We thank Dr. Yilin Tai for helpful discussion and Dr. Min Jiang from core facility of IOBS, Fudan University, for technical support on imaging experiments. This study was supported by funds from the National Science and Technology Innovation 2030 Major Projects of China (STI2030-Major Projects-2022ZD0206500), National Natural Science Foundation of China (32171087, 32200918, 32371145).

Author contributions

Conceptualization: MH

Methodology: YC, MH

Investigation: YC, ZZ, MS

Visualization: YC, MH, LG

Supervision: MH, LG

Writing—original draft: MH, YC, LG

Writing—Review and editing: MH, YC, ZZ, MZ

Declaration of interests

The authors declare no competing interests.

Supplementary information

Simultaneous differential labeling of OLs derived from complementary embryonic origins

(A) Coronal sections showing GFP+ OLs from dorsal origin (dOLs) and RFP+ OLs from ventral origin (vOLs) in OpalinFlp::Emx1Cre::RC::FLTG. (B) Coronal sections showing GFP+ OLs derived from Gsh2+ progenitors (Gsh2+OL) and RFP+ OLs derived from Gsh2-progenitors (Gsh2-OL) in OpalinFlp::Gsh2Cre::RC::FLTG. Scale bar: 1mm.

The distribution pattern of neocortical dOLs and MPOLs

(A-B) Rostrocaudal distribution of neocortical dOLs and MPOLs. (A) Within the range of analysis, RFP+ OLs in neocortex of every fourth section were quantified. (B) Slices were grouped into seven bins numbered rostrocaudally.
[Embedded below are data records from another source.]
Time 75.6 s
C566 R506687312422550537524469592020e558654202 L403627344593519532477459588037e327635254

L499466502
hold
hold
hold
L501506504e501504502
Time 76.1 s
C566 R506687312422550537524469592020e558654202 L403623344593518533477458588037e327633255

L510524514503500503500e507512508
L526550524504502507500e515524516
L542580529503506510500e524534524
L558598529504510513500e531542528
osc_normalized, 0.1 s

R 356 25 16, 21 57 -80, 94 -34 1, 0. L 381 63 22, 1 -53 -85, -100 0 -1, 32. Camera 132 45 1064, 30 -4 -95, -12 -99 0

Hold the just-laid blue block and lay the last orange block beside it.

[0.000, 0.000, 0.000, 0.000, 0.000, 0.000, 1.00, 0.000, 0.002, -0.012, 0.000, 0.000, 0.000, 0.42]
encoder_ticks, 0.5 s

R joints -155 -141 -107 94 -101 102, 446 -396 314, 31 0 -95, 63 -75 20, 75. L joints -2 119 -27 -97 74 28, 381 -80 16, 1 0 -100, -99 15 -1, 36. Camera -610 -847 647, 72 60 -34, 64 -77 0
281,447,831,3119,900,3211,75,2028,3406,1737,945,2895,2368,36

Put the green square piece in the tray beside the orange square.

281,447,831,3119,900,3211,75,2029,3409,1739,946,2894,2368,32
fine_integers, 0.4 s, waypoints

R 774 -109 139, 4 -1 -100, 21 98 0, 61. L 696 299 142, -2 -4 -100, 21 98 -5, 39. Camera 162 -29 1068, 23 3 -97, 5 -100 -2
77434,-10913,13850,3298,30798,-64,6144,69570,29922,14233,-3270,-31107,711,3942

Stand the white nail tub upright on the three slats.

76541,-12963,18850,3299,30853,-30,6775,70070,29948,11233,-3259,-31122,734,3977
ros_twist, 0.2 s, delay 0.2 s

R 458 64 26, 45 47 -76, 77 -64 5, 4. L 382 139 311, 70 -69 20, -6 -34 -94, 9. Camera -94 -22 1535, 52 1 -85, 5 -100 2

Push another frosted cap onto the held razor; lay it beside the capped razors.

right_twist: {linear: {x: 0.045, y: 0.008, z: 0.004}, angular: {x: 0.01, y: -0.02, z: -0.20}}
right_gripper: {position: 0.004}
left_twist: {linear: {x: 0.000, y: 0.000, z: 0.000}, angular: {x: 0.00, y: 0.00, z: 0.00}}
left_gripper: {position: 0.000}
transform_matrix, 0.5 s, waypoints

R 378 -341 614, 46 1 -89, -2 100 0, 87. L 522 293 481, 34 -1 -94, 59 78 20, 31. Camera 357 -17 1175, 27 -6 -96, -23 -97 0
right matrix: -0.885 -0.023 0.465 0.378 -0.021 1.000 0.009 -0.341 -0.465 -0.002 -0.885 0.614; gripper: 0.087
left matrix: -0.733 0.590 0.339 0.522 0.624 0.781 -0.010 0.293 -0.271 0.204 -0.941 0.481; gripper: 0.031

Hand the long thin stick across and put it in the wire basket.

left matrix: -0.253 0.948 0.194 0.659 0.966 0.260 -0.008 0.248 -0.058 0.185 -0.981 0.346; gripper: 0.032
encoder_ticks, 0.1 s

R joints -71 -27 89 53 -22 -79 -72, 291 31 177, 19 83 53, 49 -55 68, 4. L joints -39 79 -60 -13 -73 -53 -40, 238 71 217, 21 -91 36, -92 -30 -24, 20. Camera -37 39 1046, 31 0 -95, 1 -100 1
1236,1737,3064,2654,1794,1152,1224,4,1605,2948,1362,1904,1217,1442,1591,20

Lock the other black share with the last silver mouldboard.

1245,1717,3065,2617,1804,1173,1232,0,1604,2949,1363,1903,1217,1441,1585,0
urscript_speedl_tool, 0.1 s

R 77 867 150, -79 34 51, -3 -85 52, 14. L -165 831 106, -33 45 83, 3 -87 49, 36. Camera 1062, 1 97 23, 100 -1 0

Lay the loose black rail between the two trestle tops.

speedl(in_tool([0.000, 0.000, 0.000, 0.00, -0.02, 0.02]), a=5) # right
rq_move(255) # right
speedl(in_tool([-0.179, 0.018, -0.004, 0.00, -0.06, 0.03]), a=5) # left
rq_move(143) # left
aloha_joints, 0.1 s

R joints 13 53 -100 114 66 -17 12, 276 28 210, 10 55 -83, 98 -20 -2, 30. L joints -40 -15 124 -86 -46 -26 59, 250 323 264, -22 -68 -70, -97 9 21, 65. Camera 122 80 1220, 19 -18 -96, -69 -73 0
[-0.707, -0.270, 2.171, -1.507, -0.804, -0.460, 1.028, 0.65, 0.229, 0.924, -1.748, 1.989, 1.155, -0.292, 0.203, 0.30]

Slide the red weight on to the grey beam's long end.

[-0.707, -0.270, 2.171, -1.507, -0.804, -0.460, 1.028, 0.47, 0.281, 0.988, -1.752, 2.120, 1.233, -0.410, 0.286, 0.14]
Density of dOLs showed no significant change across bins, while MPOLs exhibited lower density in more caudal regions. (C-E) Laminar distribution of dOLs and MPOLs in somatosensory cortex (SS). (C) Representative images of SS from P56 mice. (D) Distribution of dOLs and MPOLs across 6 layers. More dOLs reside in deeper layers, while MPOLs are highly enriched in L4. (E) dOLs and MPOLs exhibited significant differences in their relative laminar distributions. (F) Representative image of SS from 1 year old OpalinFlp::Nkx2.1Cre::Ai65 mouse. Scale bar: 200 μm. Dots represent data from individual mice. Error bar: S.E.M. *P < 0.05, **P < 0.01, ***P < 0.001.

Intersectional labeling of OLs derived from both dorsal origin and MGE/POA

(A) Coronal sections showing both dOLs and MPOLs labeled by RFP in OpalinFlp::Emx1Cre::Nkx2.1Cre::Ai65. (B) Higher magnification images showing ASPA+ RFP+ dOLs/MPOLs (closed arrow heads) and ASPA+RFP-putative LCOLs (open arrow heads).The latter cells were difficult to find in neocortical regions such as motor cortex (Mo) and somatosensory cortex (SS), and corpus callosum (cc), but were frequently encountered in piriform cortex (Pir) and anterior commissure (ac). Scale bar: 1mm in low magnification images, 200μm in Mo, SS, cc and ac, 10 μm in high magnification images of boxed area (all shared the same scale).